Contrairement à ce qui s’est passé en 2016, cette fois la Commission Ursula von der Leyen a préparé un arsenal complet pour répondre à toute décision de Trump en matière commerciale « dès la première minute », comme le confirment des sources européennes à EL ESPAÑOL-Invertia. UN liste des petits accords que Bruxelles Il proposera au candidat républicain, mais aussi une liste de produits américains à frapper là où cela fera le plus de dégâts si le candidat républicain n’écoute pas raison et continue avec ses tarifs douaniers. Il s’agit de se préparer au meilleur et au pire.
Cependant, le plus grand risque posé par le retour de Trump à la Maison Blanche est l’aggravation des divisions internes au sein de l’UE. En 2020, Les dirigeants européens ont réussi à parler d’une seule voix pour reconnaître la victoire de Bidenau moment même où le candidat républicain remettait en question les résultats des élections.

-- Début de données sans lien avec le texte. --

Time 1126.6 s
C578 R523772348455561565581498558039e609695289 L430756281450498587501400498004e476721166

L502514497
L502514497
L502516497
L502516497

Le seul à prendre ses distances était le populiste slovène Janez Jansaqui a tweeté qu’il était « assez clair » que Trump avait gagné avant même la proclamation des résultats officiels.
Cette fois, les fractures sont bien plus visibles avant même l’ouverture des élections, en raison du rôle stellaire d’Orbán. La grande inconnue est la réaction du Premier ministre italien. Giorgia Meloniqui s’est jusqu’à présent aligné sur la position officielle de l’UE sur des questions fondamentales comme l’Ukraine, mais qui entretient en même temps des liens étroits avec la galaxie Trump, comme en témoigne sa récente rencontre avec Elon Musk.

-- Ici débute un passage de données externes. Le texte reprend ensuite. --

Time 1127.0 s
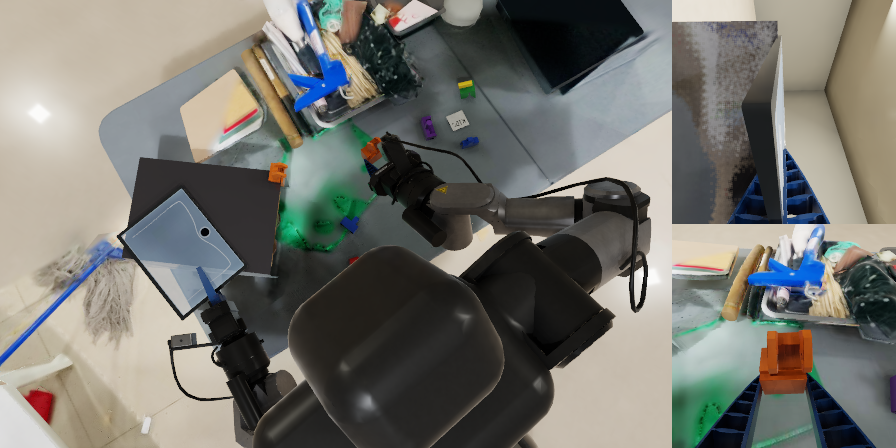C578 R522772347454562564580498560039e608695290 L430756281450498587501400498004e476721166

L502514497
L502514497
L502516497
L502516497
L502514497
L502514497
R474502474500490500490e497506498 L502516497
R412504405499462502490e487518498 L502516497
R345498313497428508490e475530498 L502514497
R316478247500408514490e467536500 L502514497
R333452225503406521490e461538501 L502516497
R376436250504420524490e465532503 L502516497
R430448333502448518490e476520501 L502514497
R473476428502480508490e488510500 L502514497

En campagne, Meloni il a évité de soutenir expressément le candidat républicain. Sa ligne officielle était que les relations entre l’Italie et les États-Unis sont très solides et que son gouvernement continuera à travailler avec l’administration de Washington, quel que soit le nouveau président. Il prend ainsi ses distances avec son partenaire gouvernemental, Matteo Salvinisur lequel je parie publiquement sur Trump. Cependant, l’équipe de Meloni a laissé entendre en privé qu’elle aspire à devenir un « interlocuteur privilégié » et un « pont » entre l’UE et, en cas de victoire du candidat républicain.
Toutes ces tensions internes seront mises en scène dans le sommet informel des chefs d’État et de gouvernement de l’UE qui a lieu ce vendredi à Budapest. C’est la première occasion pour les dirigeants européens de réagir collectivement au résultat des élections aux États-Unis. Une réunion dont l’hôte est précisément Orbán – puisque la Hongrie assure la présidence actuelle – et au cours de laquelle, en fonction des résultats, le conflit pourrait éclater ouvertement.